Epatant André Salzet ! Son adaptation de “Madame Bovary” est un régal : elle distille l’atmosphère du roman, ne gardant que l’essentiel (la pièce se joue en 80 minutes) sans jamais trahir le texte de Flaubert. La justesse des portraits, des situations, les pointes d’humour féroce, le tragique sous l’ironie, tout est là.

Salzet est un vrai conteur : le ton, le rythme, le geste qu’il adopte sur scène donnent matière aux personnages et aux actions ; on “voit” Emma mourir d’ennui à la table familiale, danser jusqu’au matin au bal de la Vaubyessard, défaillir lorsque le platonique (pas pour longtemps) Léon lui annonce son départ à Rouen, mentir à Charles qui ne voit rien, s’enflammer pour ce fat de Rodolphe, claquer la fortune de son mari chez Lheureux ou courir chez le pharmacien Homais avaler un flacon d’arsenic… 
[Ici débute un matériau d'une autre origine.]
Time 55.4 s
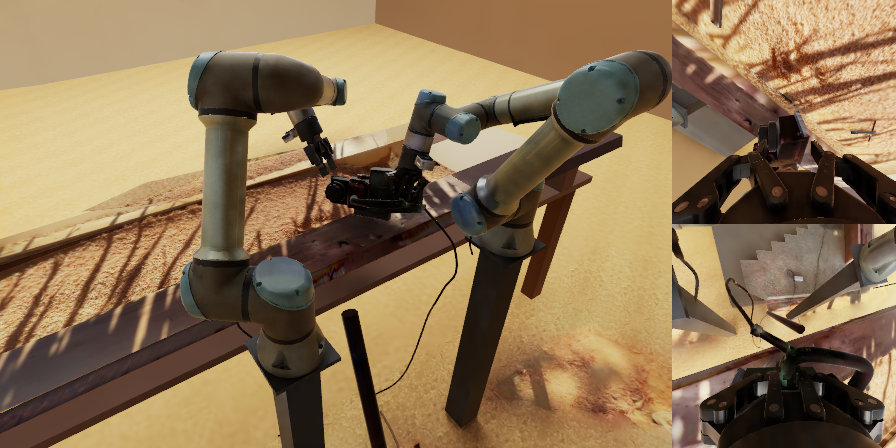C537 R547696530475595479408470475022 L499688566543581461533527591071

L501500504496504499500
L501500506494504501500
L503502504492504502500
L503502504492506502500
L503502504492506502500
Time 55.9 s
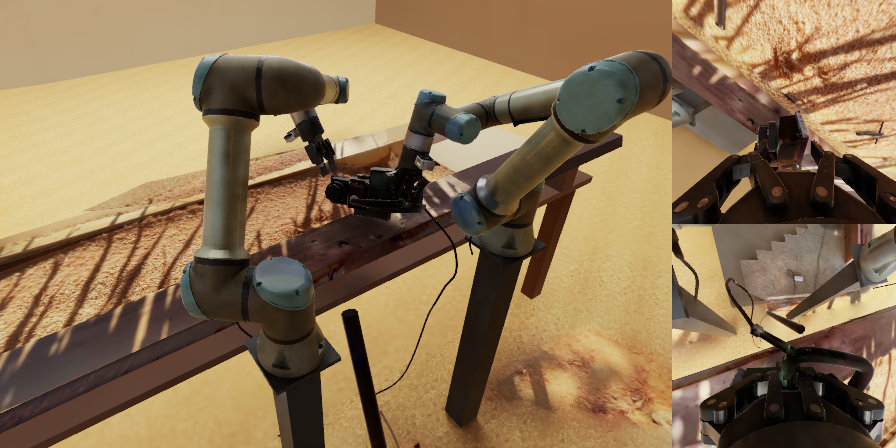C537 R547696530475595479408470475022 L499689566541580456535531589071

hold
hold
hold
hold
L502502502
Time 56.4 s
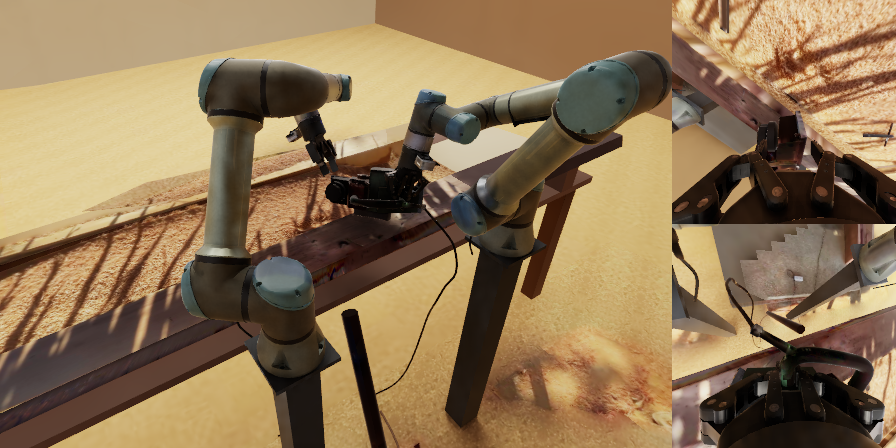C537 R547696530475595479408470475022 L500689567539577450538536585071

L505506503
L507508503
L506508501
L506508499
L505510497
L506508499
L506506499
L’acteur s’est fait une spécialité de ces adaptations au Théâtre, Maupassant, Vian, Kafka et d’autres. On se souvient avec bonheur du “Joueur d’échecs” de Zweig, qu’il avait joué au Lucernaire l’année dernière.

POINTS FAIBLES

Je n’en vois pas. Allons, un minuscule point de détail : je suis un peu gêné quand un acteur sur scène dialogue avec une voix offenregistrée (celle de Pierre Forest, qui est Flaubert s’adressant au personnage de son rêve), mais l’échange est bref, au début de la pièce et en conclusion, et je n’imagine pas par quel autre artifice on aurait pu expliquer le contexte de la pièce au spectateur…

EN DEUX MOTS

N’ayant pas, je l’avoue, relu le roman de Flaubert depuis des lustres, j’ai suivi d’un œil presque neuf, fasciné, la quête éperdue d’Emma, culbutée par des goujats tandis qu’elle croit atteindre l’acmé de l’amour romantique. Féminité pure dans un monde étriqué ou petite peste égoïste ? En tout cas, quel personnage ! Mais en fait, en matière de romantisme, le seul qui puisse s’en prévaloir de cœur n’est-il pas le naïf Charles Bovary, lui qui, absolument amoureux, finira par mourir de chagrin ? A en croire la tendresse attristée qu’il lui consacre, André Salzet le pense. On le suivra sur ce point.

UN EXTRAIT

« La conversation de Charles était plate comme un trottoir de rue. »

L’AUTEUR

On ne présente plus l’illustrissime Gustave Flaubert, maître prosateur des Lettres françaises, de “Salammbô” à “Bouvard et Pécuchet” en passant par “l’Education sentimentale”, entre autres… 

“Madame Bovary”, paru en 1857, lui valut un procès fameux pour atteinte aux bonnes mœurs dont il sortit acquitté. On a compris qu’André Salzet pose l’intrigue de son adaptation sur l’acharnement de l’écrivain à atteindre la perfection; Flaubert se corrigeait sans cesse, poussant l’épreuve jusqu’au “gueuloir”, la déclamation du texte pour en mieux déceler les imperfections. L’histoire d’Emma et de Charles, on l’a dit, lui prit ainsi cinq ans d’efforts.